Nel reparto da lei diretto, viene adottata una procedura chirurgica microinvasiva che sfrutta il laser al tullio. Quali ne sono i vantaggi?
«Innanzitutto bisogna dire una cosa importante: l’indicazione a eseguire un intervento chirurgico si dà, non perché il paziente abbia una prostata grande, ma è legata ai disturbi che la prostata dà, quindi a sintomi tali da condizionare la qualità di vita. Un paziente, per esempio, che abbia una calcolosi vescicale, infezioni ricorrenti, il sangue costantemente presente nelle urine. Queste sono problematiche che spingono a operare. E naturalmente si deve anche verificare la condizione che la terapia medica non non funzioni. Oggi, le nuove tecniche che abbiamo a disposizione, tra cui il laser, stanno prendendo piede. E i laser a disposizione sono delle tecnologie mini invasive, che offrono tutta una serie di garanzie di un successo, direi quasi definitivo, su questo tipo di patologia».

Quali, nello specifico, i vantaggi garantiti dal laser?

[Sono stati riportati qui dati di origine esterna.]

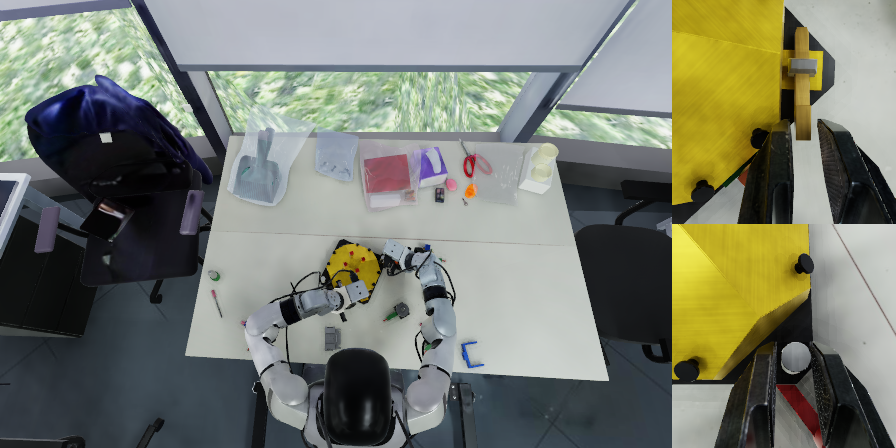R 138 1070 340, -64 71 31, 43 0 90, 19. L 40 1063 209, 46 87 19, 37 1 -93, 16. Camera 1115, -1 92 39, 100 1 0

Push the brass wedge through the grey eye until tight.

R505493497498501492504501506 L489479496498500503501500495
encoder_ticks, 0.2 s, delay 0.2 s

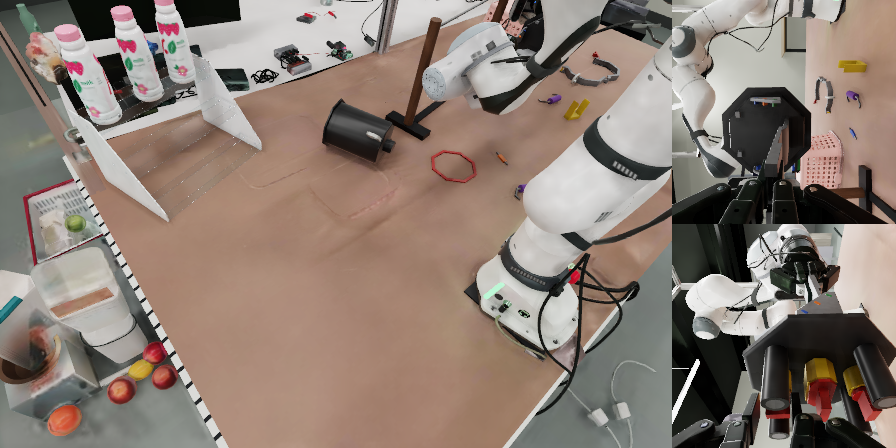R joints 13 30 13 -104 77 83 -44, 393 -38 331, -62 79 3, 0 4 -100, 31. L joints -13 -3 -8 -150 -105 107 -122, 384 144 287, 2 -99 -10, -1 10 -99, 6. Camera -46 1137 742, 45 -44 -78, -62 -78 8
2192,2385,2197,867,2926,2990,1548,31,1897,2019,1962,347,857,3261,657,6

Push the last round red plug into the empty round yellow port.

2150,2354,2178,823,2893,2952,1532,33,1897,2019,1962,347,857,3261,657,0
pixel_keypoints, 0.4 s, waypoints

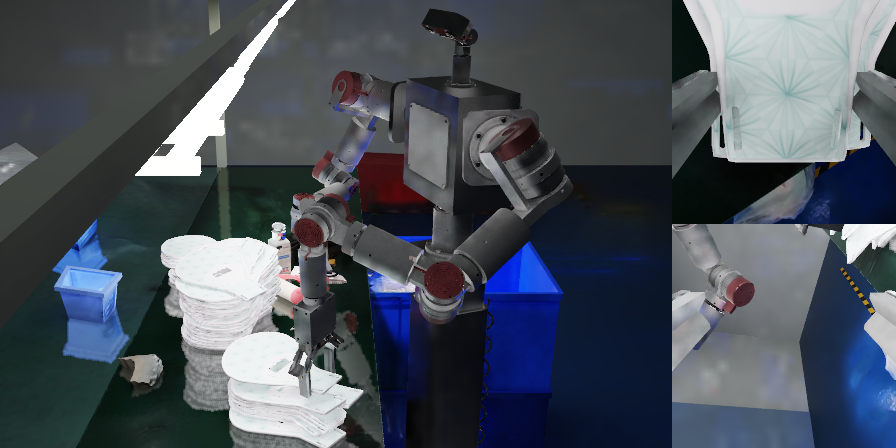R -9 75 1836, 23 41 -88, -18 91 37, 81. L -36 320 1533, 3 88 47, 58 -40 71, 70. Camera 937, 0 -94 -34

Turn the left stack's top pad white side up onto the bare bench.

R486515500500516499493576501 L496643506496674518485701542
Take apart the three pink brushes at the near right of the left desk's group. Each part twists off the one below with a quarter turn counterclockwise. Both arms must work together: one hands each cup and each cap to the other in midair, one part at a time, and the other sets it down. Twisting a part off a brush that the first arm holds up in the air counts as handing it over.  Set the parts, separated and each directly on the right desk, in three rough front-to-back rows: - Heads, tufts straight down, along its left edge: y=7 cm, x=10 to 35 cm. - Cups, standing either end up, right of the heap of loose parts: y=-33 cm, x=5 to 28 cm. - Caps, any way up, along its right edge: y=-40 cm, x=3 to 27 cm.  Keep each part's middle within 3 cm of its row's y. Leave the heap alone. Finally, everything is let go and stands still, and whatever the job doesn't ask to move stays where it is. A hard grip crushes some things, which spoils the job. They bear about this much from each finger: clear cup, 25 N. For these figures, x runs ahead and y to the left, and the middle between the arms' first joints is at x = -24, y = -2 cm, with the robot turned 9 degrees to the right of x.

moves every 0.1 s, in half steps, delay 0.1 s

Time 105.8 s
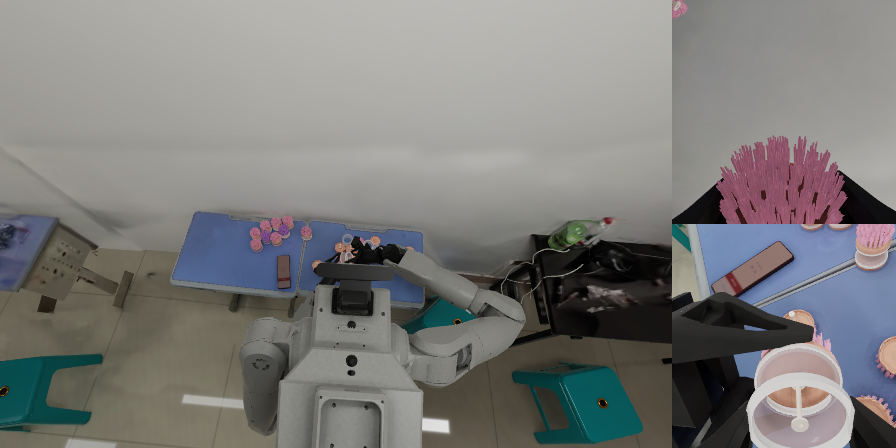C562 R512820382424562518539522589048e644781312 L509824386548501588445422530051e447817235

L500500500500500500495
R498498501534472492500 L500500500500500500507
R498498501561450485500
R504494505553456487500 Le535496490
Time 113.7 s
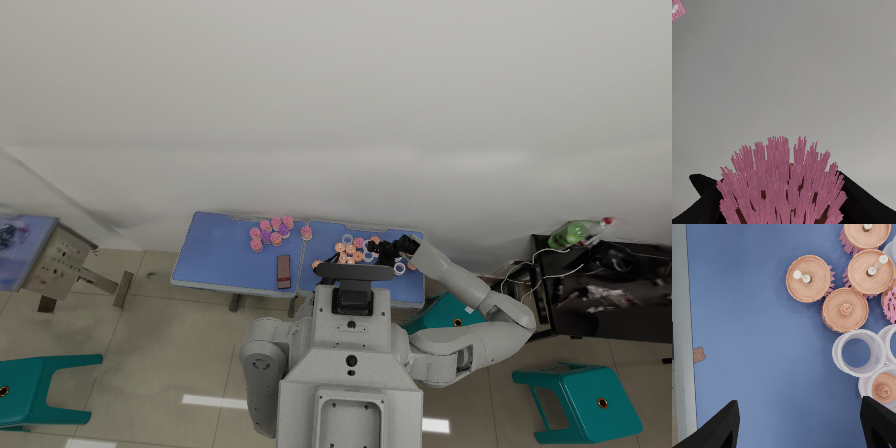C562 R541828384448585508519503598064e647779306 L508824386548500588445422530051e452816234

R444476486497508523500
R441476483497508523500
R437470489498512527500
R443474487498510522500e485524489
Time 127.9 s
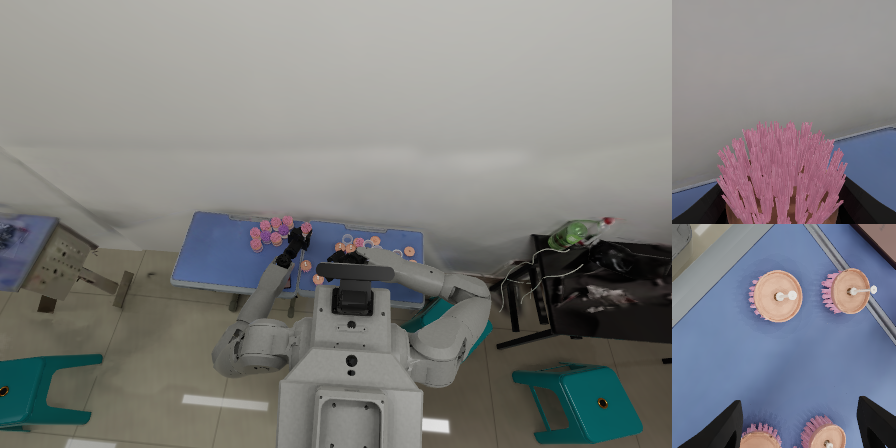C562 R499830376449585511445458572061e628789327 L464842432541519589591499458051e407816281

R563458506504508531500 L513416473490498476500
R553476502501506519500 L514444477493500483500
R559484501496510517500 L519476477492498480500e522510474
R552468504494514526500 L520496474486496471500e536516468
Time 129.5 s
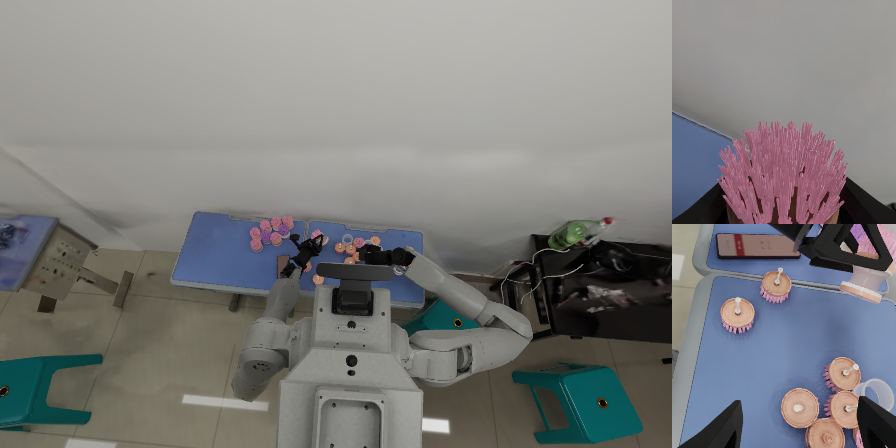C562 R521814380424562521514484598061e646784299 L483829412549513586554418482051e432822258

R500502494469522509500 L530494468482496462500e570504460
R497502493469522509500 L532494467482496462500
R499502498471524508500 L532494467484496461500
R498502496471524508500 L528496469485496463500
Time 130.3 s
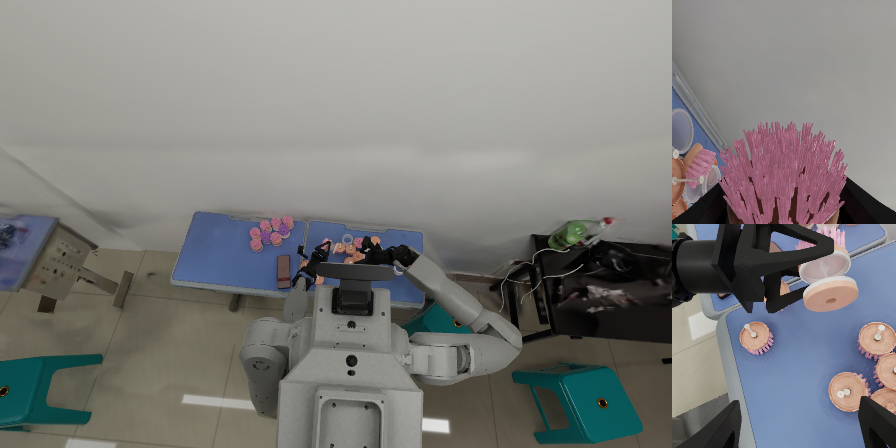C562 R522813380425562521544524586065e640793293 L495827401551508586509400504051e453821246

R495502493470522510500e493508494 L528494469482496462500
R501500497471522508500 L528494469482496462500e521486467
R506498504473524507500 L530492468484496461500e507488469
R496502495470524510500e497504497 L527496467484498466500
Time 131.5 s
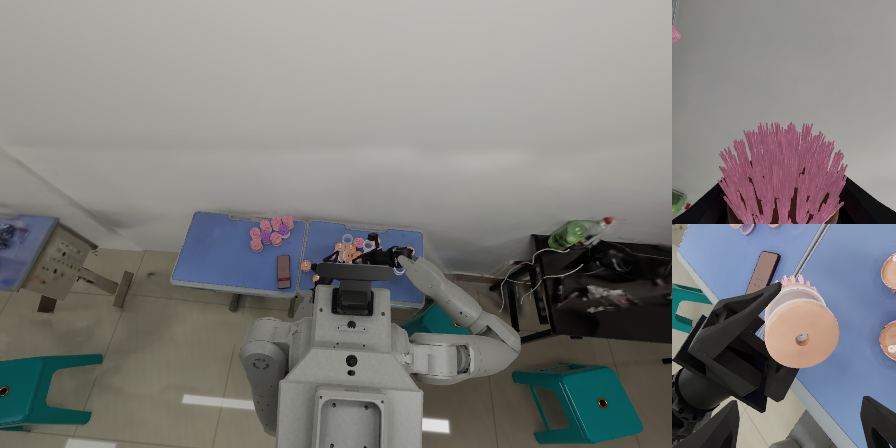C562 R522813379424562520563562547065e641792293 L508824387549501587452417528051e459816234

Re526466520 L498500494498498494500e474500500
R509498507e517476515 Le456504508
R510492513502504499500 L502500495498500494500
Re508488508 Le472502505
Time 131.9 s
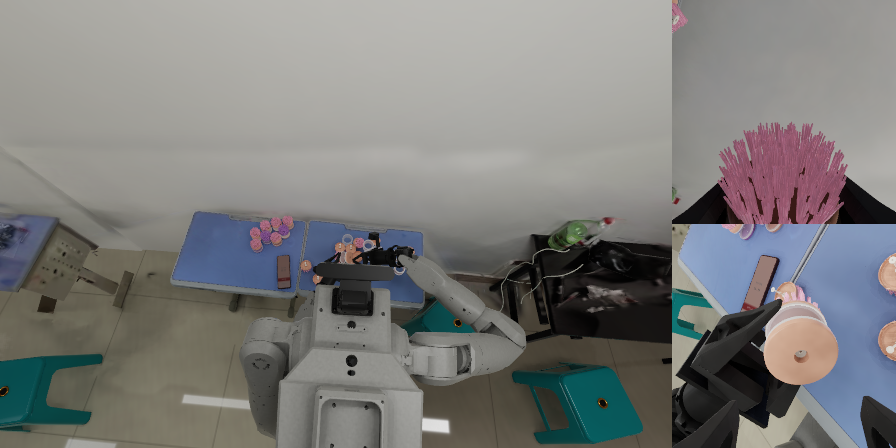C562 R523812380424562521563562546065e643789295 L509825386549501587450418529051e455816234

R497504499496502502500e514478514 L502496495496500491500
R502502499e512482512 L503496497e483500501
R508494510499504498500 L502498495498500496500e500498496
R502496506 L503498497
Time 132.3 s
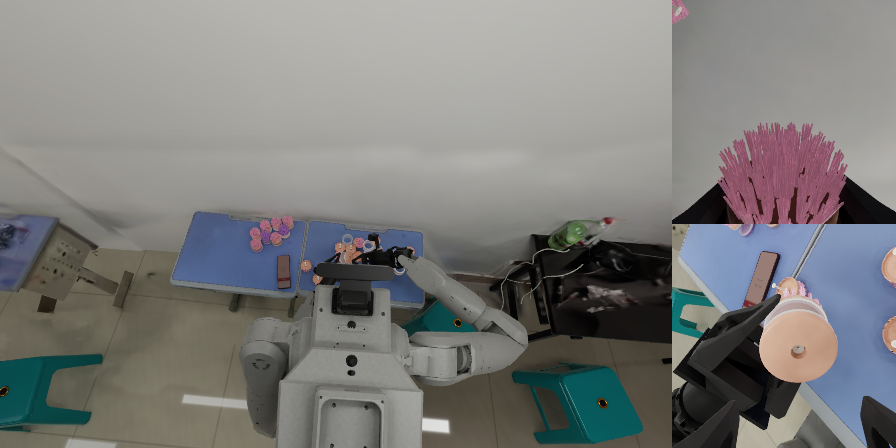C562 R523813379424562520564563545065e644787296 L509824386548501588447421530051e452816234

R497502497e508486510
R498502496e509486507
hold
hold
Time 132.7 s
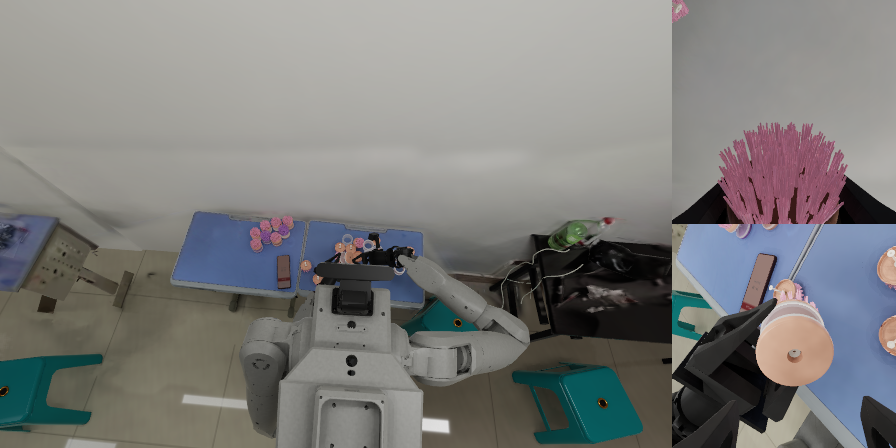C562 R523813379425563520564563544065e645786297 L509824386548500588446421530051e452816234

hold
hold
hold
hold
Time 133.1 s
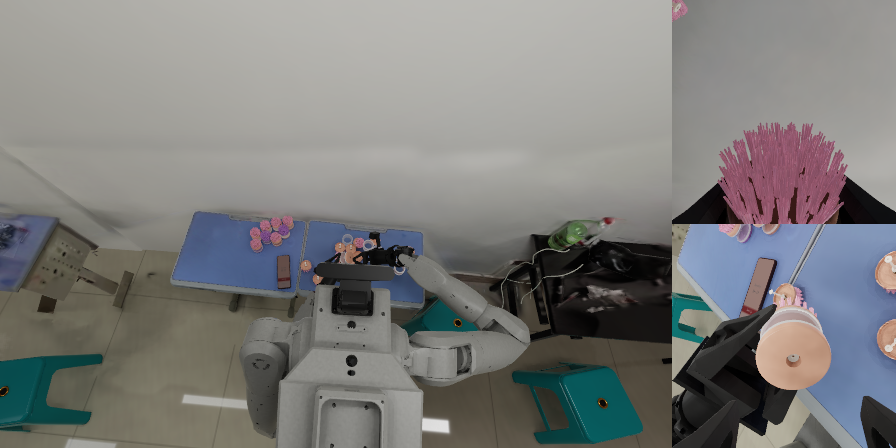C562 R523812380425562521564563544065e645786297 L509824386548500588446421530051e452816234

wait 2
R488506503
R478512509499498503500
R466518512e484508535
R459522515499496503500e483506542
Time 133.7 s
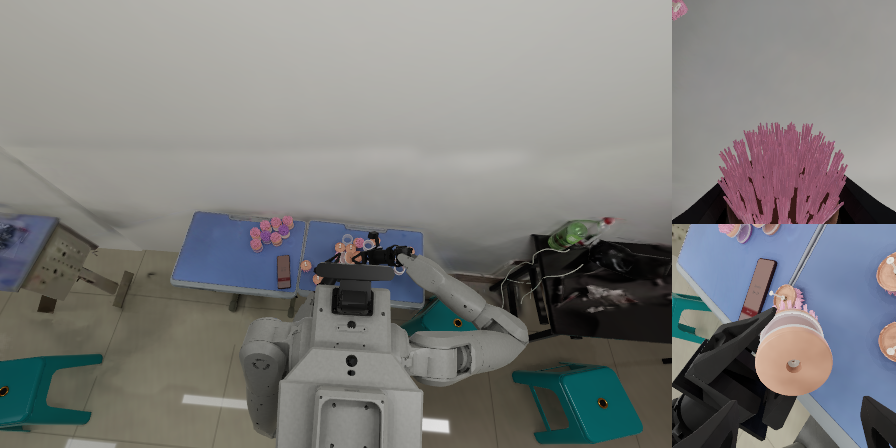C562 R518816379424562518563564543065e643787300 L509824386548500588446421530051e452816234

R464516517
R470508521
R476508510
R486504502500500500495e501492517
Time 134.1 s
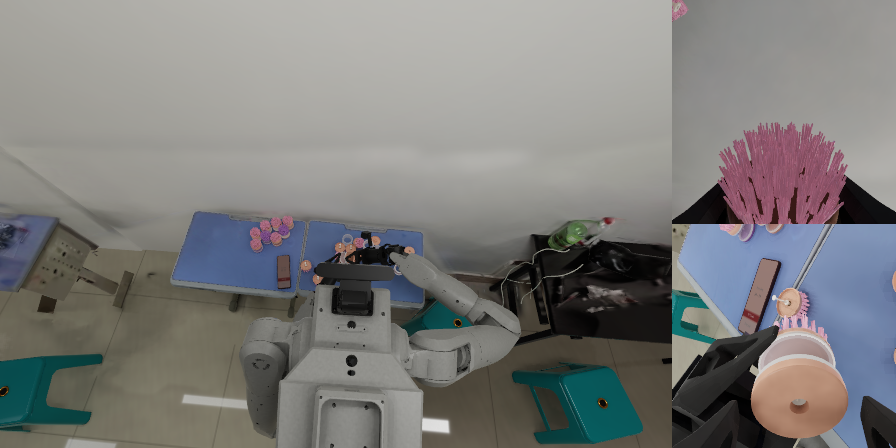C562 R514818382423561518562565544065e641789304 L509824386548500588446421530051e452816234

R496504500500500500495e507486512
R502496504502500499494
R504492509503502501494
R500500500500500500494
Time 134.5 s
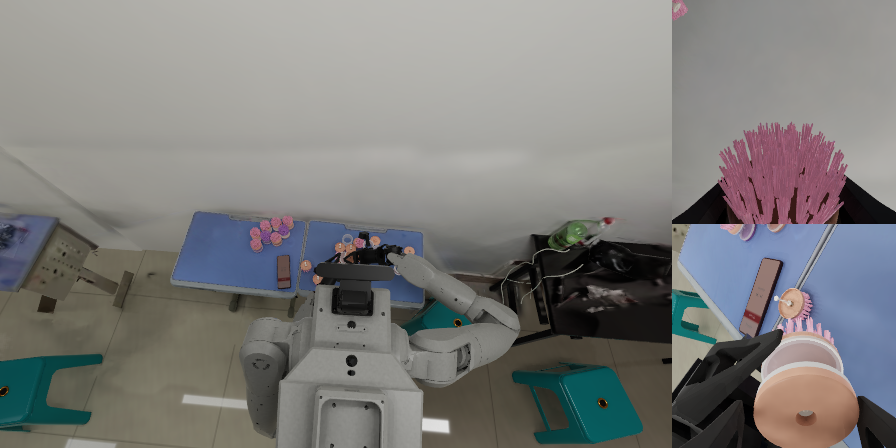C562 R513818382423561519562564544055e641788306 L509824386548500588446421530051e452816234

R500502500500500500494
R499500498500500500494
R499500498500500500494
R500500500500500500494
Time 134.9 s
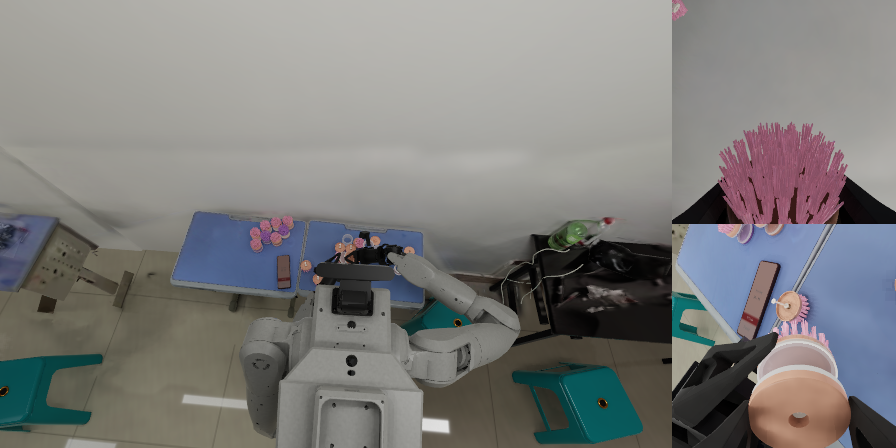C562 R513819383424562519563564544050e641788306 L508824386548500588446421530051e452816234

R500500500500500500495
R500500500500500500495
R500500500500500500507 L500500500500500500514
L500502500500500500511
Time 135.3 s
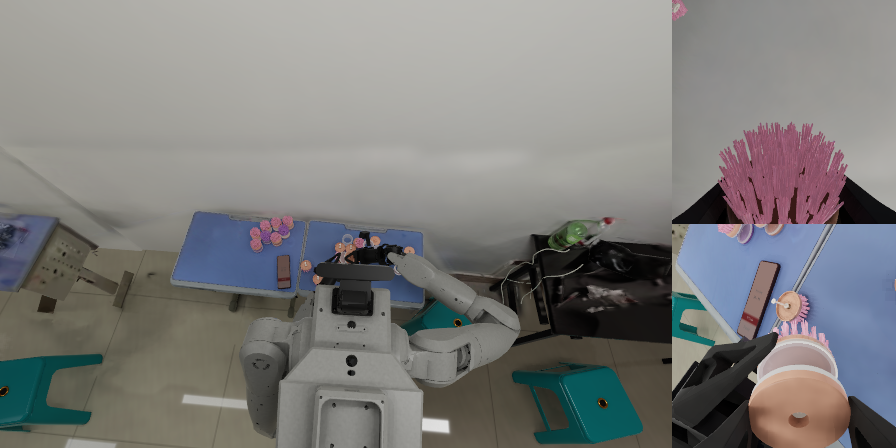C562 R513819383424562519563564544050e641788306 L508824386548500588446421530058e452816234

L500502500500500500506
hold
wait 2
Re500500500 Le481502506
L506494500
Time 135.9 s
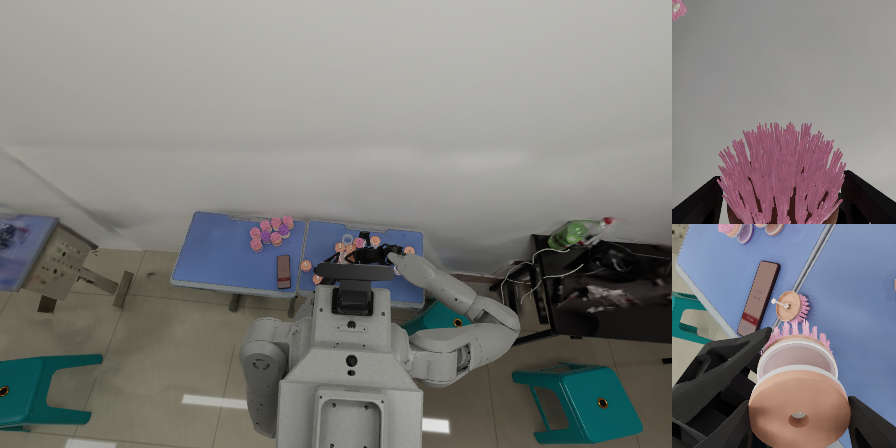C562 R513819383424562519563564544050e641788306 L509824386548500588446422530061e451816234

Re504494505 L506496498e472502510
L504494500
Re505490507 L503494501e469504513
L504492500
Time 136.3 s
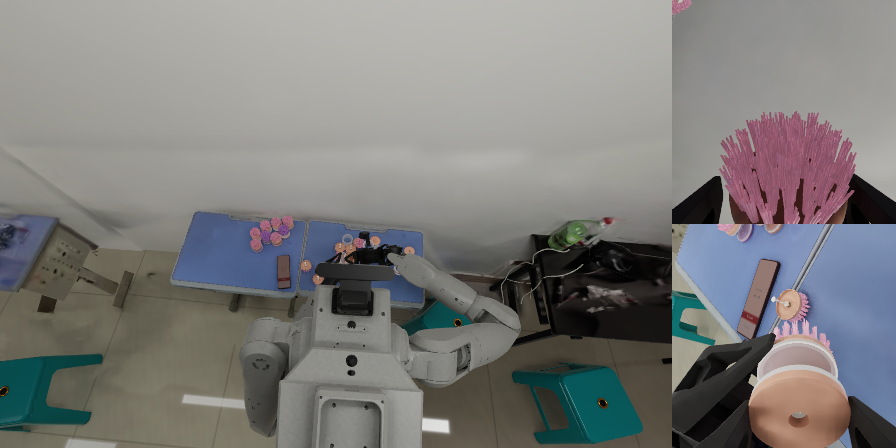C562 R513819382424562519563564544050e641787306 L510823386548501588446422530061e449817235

«Sono notevoli da un punto di vista clinico per il paziente stesso. La tecnologia adottata nel nostro ospedale è il laser al tullio, che assicura risultati nettamente superiori rispetto alle tecniche classiche. I vantaggi sono anche legati al fatto che ci sia una netta riduzione dei tempi di caterizzazione dopo l’intervento. Mentre con la tecnica classica il catetere si era costretti a portarlo dai tre ai dieci giorni, ora si riduce il periodo a uno o due giorni. E c’è una minore durata della degenza in ospedale. Possiamo anche trattare i pazienti che assumano dei farmaci anticoagulanti. Oggi la maggior parte dei pazienti, del resto, è anziana e quindi le complicanze in questo senso si riducono in maniera significativa: minor sanguinamento, minor rischio di andare incontro ad effettuare delle trasfusioni. E poi una rapida ripresa dell’attività lavorativa per chi ancora la svolge».

E nello specifico, il tullio cosa garantisce?
«Il nostro laser ha un vantaggio anche in termini post operatori. Perché ci sono pazienti che, dopo un trattamento laser, possono sviluppare sintomatologia di tipo irritativo legato alle alte frequenze di energia, che vengono impiegati nel trattamento. Il tullio, invece, è in grado di ridurre questi specifici sintomi».